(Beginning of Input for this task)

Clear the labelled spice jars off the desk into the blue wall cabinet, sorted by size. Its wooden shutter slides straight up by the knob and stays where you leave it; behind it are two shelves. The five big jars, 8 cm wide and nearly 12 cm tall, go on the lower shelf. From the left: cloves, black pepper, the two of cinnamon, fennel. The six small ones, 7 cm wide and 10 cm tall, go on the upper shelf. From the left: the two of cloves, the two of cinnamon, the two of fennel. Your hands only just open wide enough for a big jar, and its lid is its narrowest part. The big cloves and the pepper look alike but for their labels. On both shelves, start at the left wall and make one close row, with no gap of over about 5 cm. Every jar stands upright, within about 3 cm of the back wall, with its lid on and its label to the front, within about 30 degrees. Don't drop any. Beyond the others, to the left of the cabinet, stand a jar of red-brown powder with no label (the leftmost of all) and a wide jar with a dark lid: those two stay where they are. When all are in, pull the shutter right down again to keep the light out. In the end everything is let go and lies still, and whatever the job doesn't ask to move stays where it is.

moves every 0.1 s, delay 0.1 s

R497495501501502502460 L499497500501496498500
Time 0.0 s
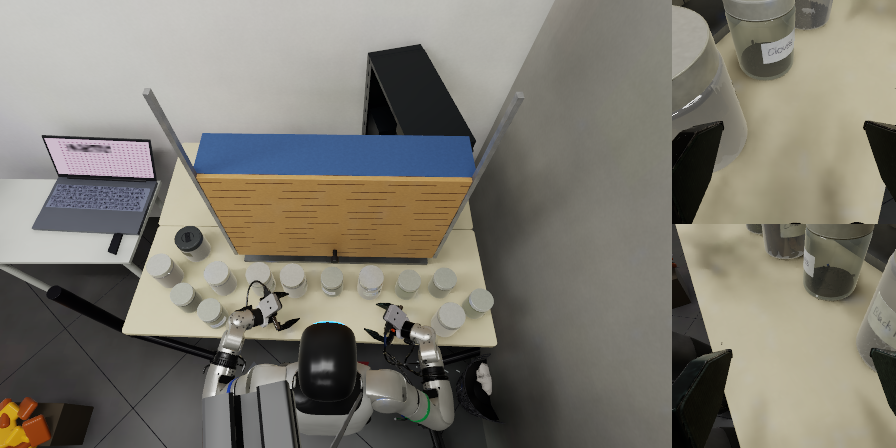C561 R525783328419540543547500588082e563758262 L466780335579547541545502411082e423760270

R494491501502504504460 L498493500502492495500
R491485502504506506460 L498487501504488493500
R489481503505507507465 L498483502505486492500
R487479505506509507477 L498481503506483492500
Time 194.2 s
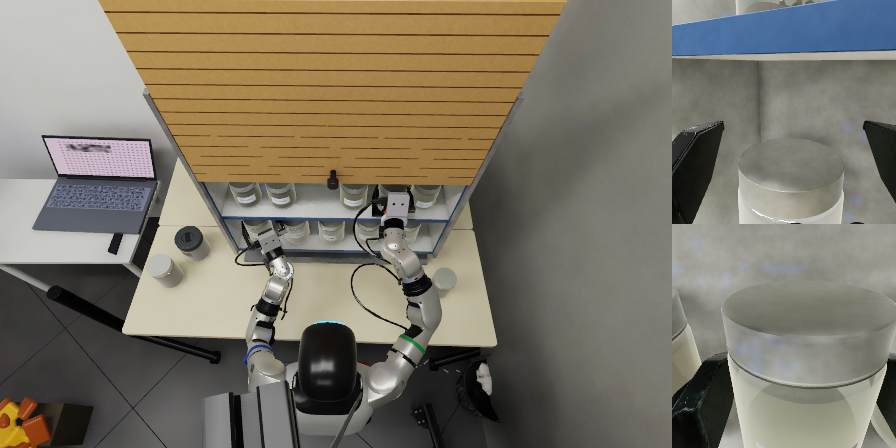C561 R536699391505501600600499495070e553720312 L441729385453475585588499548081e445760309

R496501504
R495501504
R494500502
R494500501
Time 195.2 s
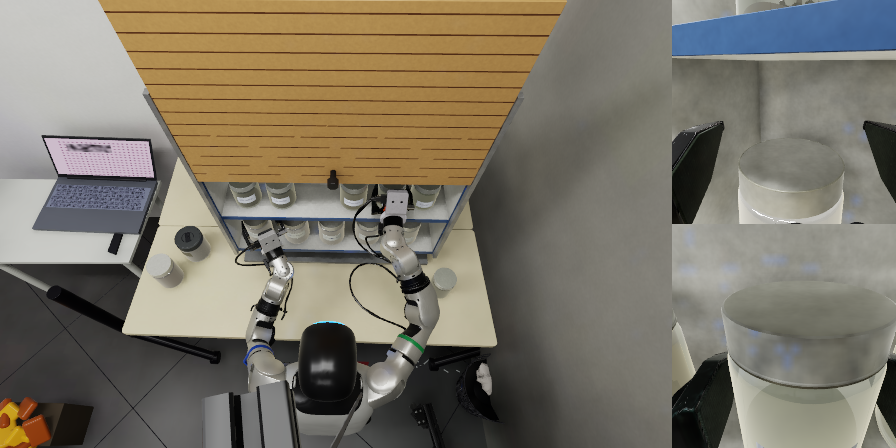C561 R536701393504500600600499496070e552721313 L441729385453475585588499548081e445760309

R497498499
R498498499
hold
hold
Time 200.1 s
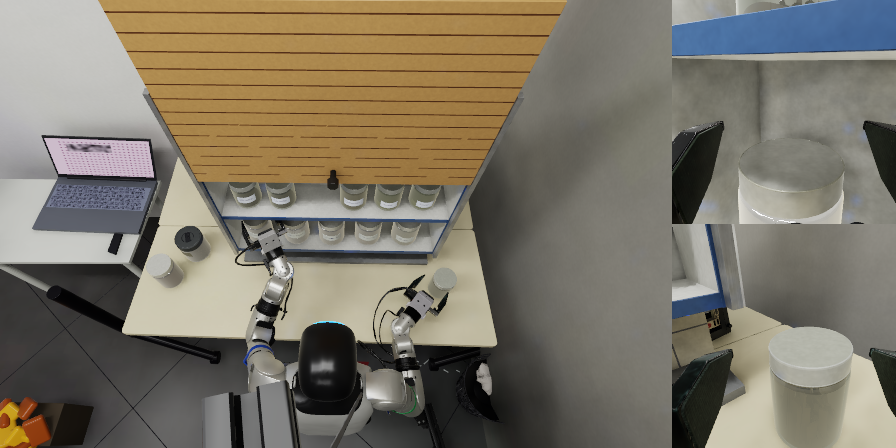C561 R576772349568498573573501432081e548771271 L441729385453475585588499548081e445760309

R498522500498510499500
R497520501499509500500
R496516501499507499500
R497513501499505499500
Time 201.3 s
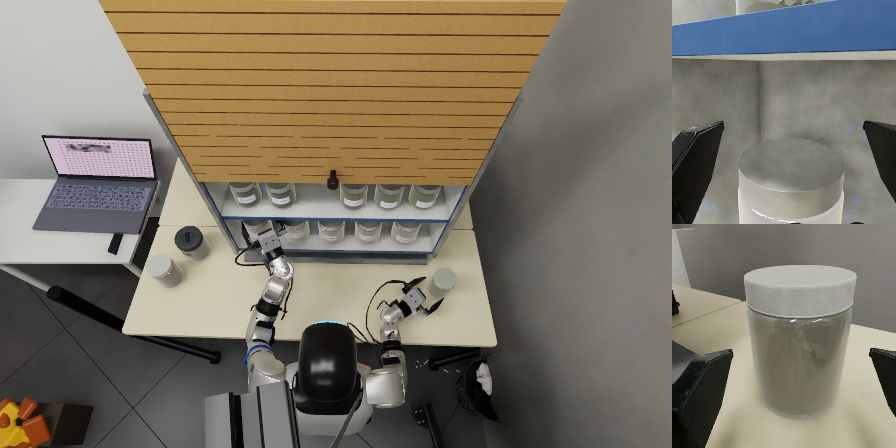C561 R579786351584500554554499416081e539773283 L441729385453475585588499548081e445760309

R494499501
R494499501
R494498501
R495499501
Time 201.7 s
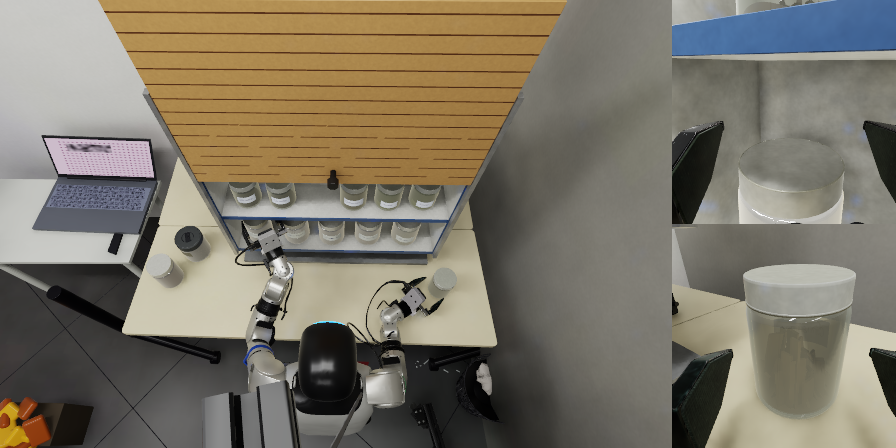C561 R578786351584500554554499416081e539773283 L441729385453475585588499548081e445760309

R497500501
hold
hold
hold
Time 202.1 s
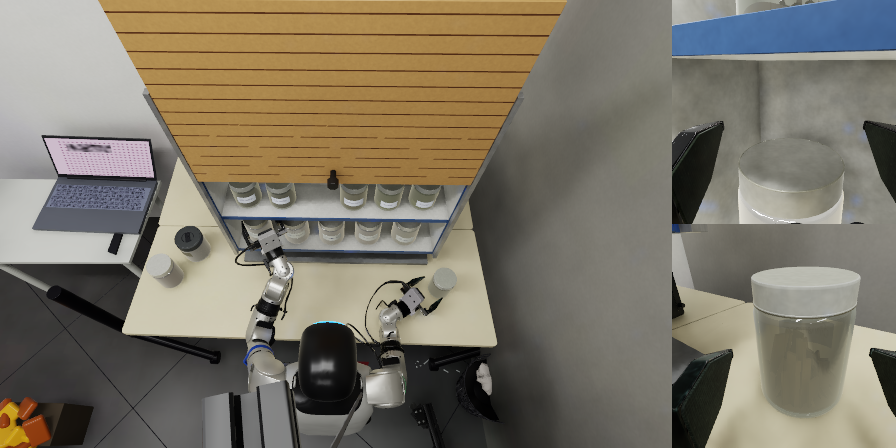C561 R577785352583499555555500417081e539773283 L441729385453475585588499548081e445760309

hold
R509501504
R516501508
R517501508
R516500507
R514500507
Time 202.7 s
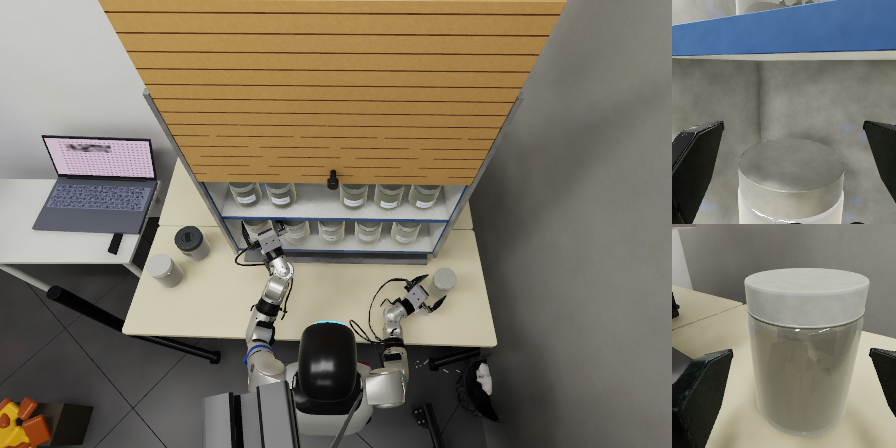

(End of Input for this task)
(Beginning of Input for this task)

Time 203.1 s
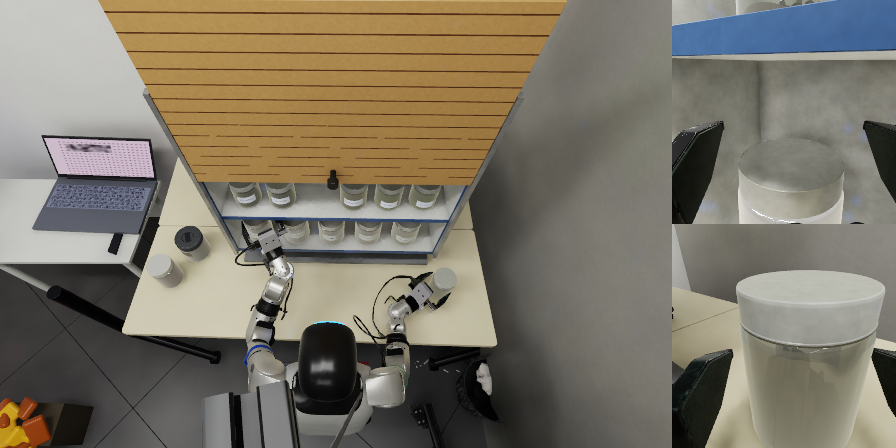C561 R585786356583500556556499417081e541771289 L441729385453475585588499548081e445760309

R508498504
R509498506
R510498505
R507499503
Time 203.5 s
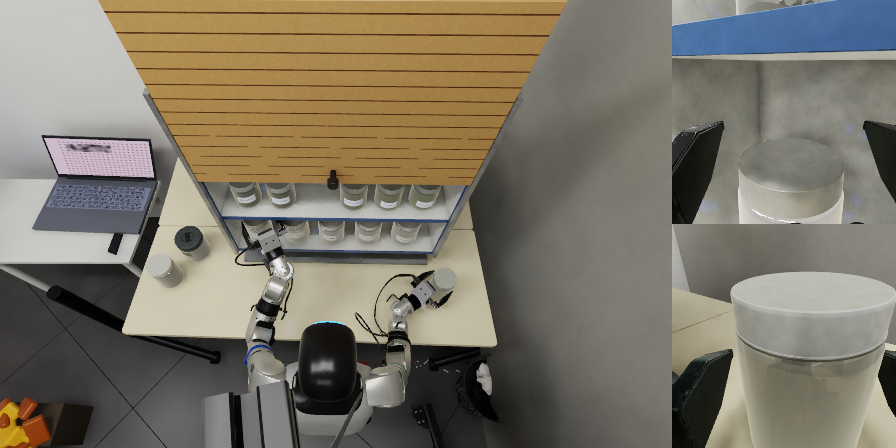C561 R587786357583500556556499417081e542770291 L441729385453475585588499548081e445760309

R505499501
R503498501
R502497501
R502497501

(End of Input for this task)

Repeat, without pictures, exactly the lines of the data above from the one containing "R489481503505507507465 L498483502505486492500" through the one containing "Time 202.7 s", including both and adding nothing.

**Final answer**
R489481503505507507465 L498483502505486492500
R487479505506509507477 L498481503506483492500
Time 194.2 s
C561 R536699391505501600600499495070e553720312 L441729385453475585588499548081e445760309

R496501504
R495501504
R494500502
R494500501
Time 195.2 s
C561 R536701393504500600600499496070e552721313 L441729385453475585588499548081e445760309

R497498499
R498498499
hold
hold
Time 200.1 s
C561 R576772349568498573573501432081e548771271 L441729385453475585588499548081e445760309

R498522500498510499500
R497520501499509500500
R496516501499507499500
R497513501499505499500
Time 201.3 s
C561 R579786351584500554554499416081e539773283 L441729385453475585588499548081e445760309

R494499501
R494499501
R494498501
R495499501
Time 201.7 s
C561 R578786351584500554554499416081e539773283 L441729385453475585588499548081e445760309

R497500501
hold
hold
hold
Time 202.1 s
C561 R577785352583499555555500417081e539773283 L441729385453475585588499548081e445760309

hold
R509501504
R516501508
R517501508
R516500507
R514500507
Time 202.7 s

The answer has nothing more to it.